Quais órgãos e normas regulam a auditoria hospitalar?

No Brasil, a auditoria hospitalar está vinculada a normas da Agência Nacional de Saúde Suplementar (ANS) e a legislações do Conselho Federal de Medicina (CFM) e Conselho Federal de Enfermagem (Cofen).

As operadoras de planos de saúde também possuem regras próprias de auditoria, que precisam ser seguidas pelas instituições.

Combate às falhas de faturamento em escala com IA

Muitas instituições já estão adotando ferramentas de Inteligência Artificial (IA) para otimizar o ciclo da receita hospitalar e reduzir glosas. A IA consegue:

  • ler e interpretar textos clínicos livres, como evoluções médicas;

  • detectar falhas documentais, como ausência de justificativas ou contradições;

  • cruzar dados clínicos com regras de faturamento;

  • gerar recursos de glosa automaticamente, com base em evidências clínicas;

  • automatizar o envio unificado do XML para as operadoras.

A Rivio é uma healthtech que utiliza agentes de IA para cuidar de todo o ciclo da receita hospitalar. Desde a auditoria até o recebimento dos planos de saúde, oferecemos painéis completos que permitem ao hospital identificar e evitar glosas antes mesmo que aconteçam. Isso significa mais segurança, mais eficiência e maior previsibilidade no faturamento hospitalar.

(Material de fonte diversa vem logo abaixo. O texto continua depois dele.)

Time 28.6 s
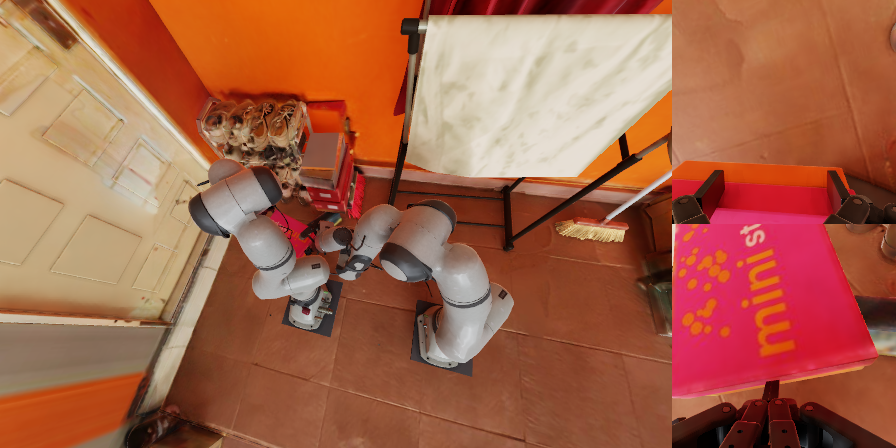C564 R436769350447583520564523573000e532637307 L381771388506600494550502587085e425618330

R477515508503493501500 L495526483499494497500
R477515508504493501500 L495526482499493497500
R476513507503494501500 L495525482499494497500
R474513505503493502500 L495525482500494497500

FAQ – perguntas frequentes sobre auditoria hospitalar

1. O que é auditoria hospitalar?

É o processo de análise de contas, prontuários e procedimentos médicos para evitar erros e garantir o faturamento correto dos serviços.

2. Qual a relação entre auditoria hospitalar e faturamento hospitalar?

A auditoria confere se o que foi registrado está correto, e o faturamento transforma esses registros em cobrança. Um depende do outro.

3. Quais são os tipos de auditoria hospitalar?

Prospectiva (antes do atendimento), concorrente (durante) e retrospectiva (após a alta).

4. Como a auditoria ajuda a evitar glosas?

Ela identifica erros e inconsistências antes do envio da conta, reduzindo recusas das operadoras.

5. Quem pode trabalhar com auditoria hospitalar?

Profissionais da saúde, como médicos e enfermeiros, e profissionais administrativos com formação em gestão hospitalar.

6. O que faz o setor de faturamento hospitalar?

Confere guias médicas, monta contas, aplica códigos de procedimentos e envia cobranças aos convênios.

7. Como fazer faturamento hospitalar corretamente?

Seguindo protocolos, treinando equipes e integrando auditoria e faturamento.

8. Quais são as principais causas de glosas hospitalares?

Falta de justificativa clínica, erro de codificação, documentação incompleta e cobranças indevidas.

9. Como melhorar o faturamento hospitalar?

Investindo em auditoria, padronização de processos, tecnologia e capacitação da equipe.

10. Como a tecnologia pode ajudar na auditoria hospitalar?

Softwares e IA agilizam conferências, reduzem falhas humanas e automatizam processos de cobrança.